HDU 4353-Finding Mine-计算几何-[解题报告]HOJ

Finding Mine

问题描述 :

In bitland, there is an area with M gold mines.

As a businessman, Bob wants to buy just a part of the area, which is a simple polygon, whose vertex can only be chosen from N points given in the input (a simple polygon is a polygon without self-intersection). As a greedy man, he wants to choose the part with a lot of gold mines, but unluckily, he is short with money.

Those M gold mines can also be seen as points, but they may be different from those N points. You may safely assume that there will be no three points lying on the same line for all N+M points.

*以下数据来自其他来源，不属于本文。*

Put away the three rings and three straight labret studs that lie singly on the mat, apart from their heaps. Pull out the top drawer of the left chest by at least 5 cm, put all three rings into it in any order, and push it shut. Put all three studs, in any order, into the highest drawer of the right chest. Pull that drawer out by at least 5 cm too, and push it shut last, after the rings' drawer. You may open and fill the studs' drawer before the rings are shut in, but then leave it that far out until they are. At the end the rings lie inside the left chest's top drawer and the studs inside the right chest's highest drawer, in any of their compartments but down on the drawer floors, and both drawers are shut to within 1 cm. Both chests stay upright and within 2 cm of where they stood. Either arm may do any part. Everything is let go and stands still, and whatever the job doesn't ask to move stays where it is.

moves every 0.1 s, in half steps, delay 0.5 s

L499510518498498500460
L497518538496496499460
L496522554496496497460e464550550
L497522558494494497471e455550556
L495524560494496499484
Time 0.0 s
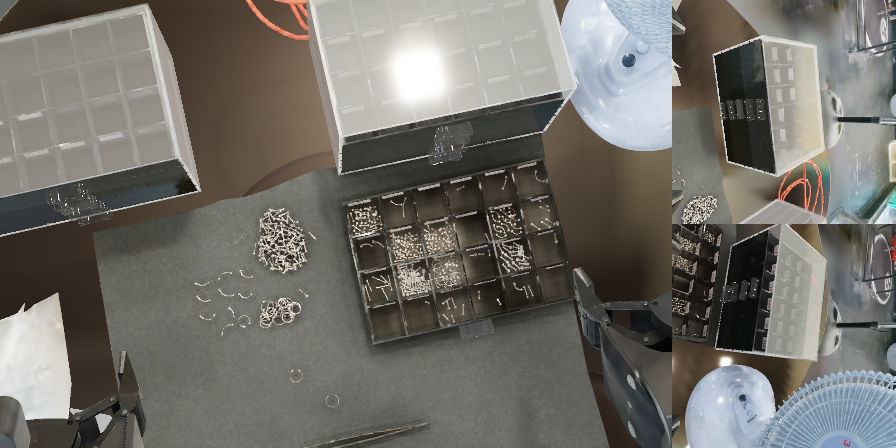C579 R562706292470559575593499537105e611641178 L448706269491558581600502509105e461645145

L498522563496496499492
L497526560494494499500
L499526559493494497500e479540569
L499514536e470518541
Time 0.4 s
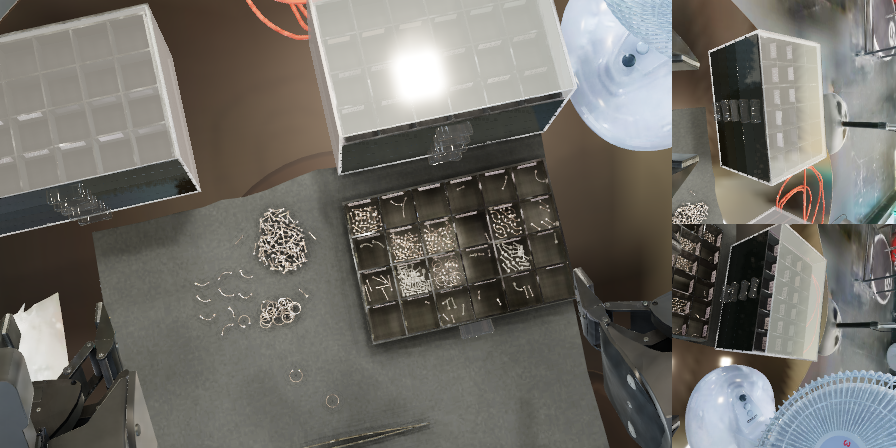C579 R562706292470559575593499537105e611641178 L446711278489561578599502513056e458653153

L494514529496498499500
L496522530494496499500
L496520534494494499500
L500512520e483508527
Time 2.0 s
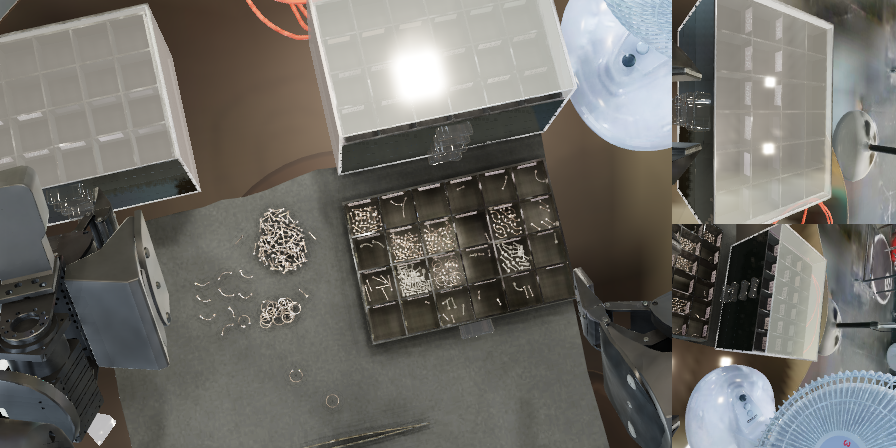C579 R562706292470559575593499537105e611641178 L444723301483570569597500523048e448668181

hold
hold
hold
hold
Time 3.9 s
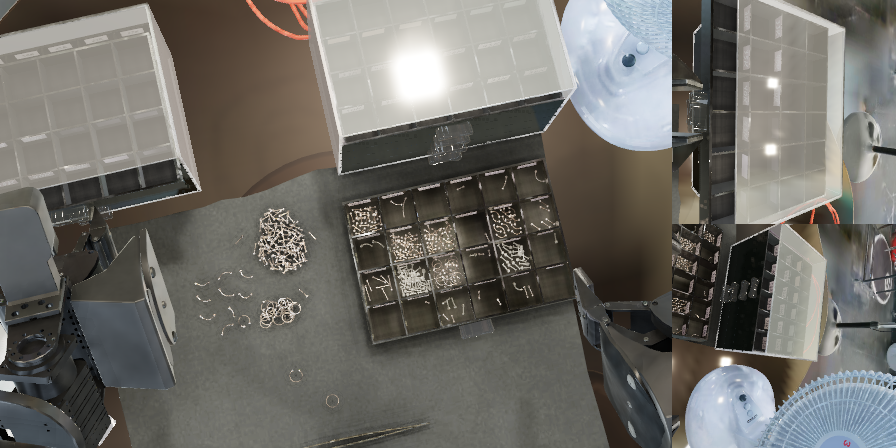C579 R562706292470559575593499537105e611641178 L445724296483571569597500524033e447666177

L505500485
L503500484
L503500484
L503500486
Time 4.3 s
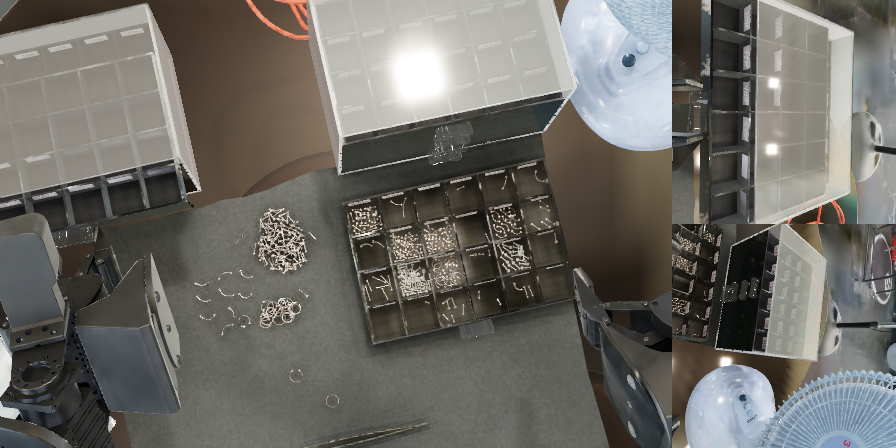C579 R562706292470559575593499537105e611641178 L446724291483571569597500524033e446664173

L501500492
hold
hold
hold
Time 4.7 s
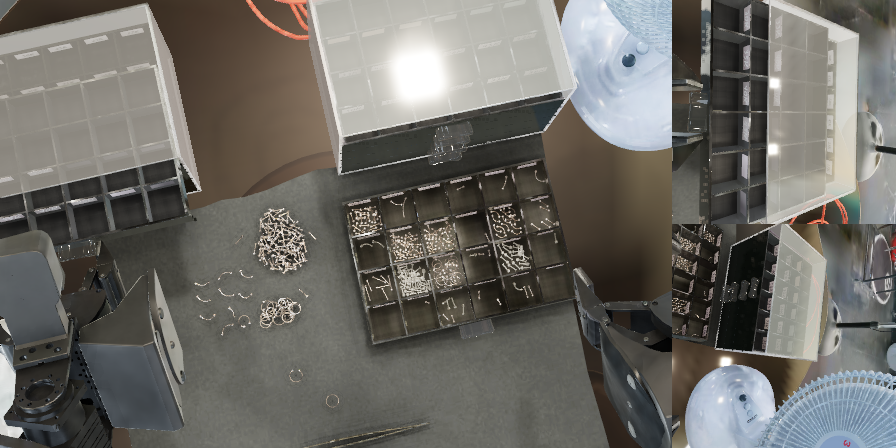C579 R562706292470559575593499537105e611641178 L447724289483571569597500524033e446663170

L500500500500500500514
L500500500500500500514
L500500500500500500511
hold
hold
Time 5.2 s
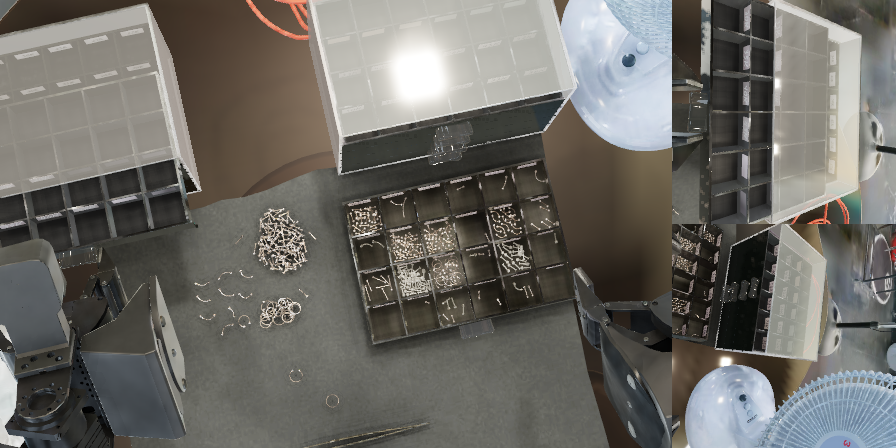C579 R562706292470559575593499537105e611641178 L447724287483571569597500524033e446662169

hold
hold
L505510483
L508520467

Bob alreadys knows that the price to buy an area is proportional to its size, so he changes his mind. Now he wants to buy a part like this: If the part’s size is A, and contains B gold mines, then A/B will be minimum among all the possible parts he can choose. Now, please tell him that minimum number, if all the parts he can choose has B=0, just output -1.

输入:

First line of the input is a single integer T(T<=30), indicating there are T test cases.
For each test case, the first line is two integers N(3<=N<=200) and M(1<=M<=500), the number of vertexs and the number of mines. Then N lines follows, the i-th line contains two integers xi,yi(-5000<=xi,yi<=5000), describing the position of the i-th vertex you can choose. Then M lines follow, the i-th line contains two integers xi,yi(-5000<=xi,yi<=5000), describing the position of the i-th mine.

输出:

First line of the input is a single integer T(T<=30), indicating there are T test cases.
For each test case, the first line is two integers N(3<=N<=200) and M(1<=M<=500), the number of vertexs and the number of mines. Then N lines follows, the i-th line contains two integers xi,yi(-5000<=xi,yi<=5000), describing the position of the i-th vertex you can choose. Then M lines follow, the i-th line contains two integers xi,yi(-5000<=xi,yi<=5000), describing the position of the i-th mine.

样例输入:

3
3 1
0 0
0 2
3 0
1 1
4 2
0 0
0 5
5 0
2 2
1 2
2 1
3 1
0 0
0 2
2 0
2 2

样例输出:

Case #1: 3.000000
Case #2: 5.000000
Case #3: -1
Hint
For the second case, we can choose a polygon ( (0,0),(0,5),(2,2),(5,0) ) with A=10 and B=2, if we choose a triangle ( (0,0),(0,5),(5,0) ), then A=12.5 and B=2. For the third case, whatever we choose, we can't have a polygon contain the mines.

题目:Finding Mine

 

题意:给你n个点,m个金矿点,找一个多边形,使得多边形的面积除以这个多边形内的金矿点个数的比值最小。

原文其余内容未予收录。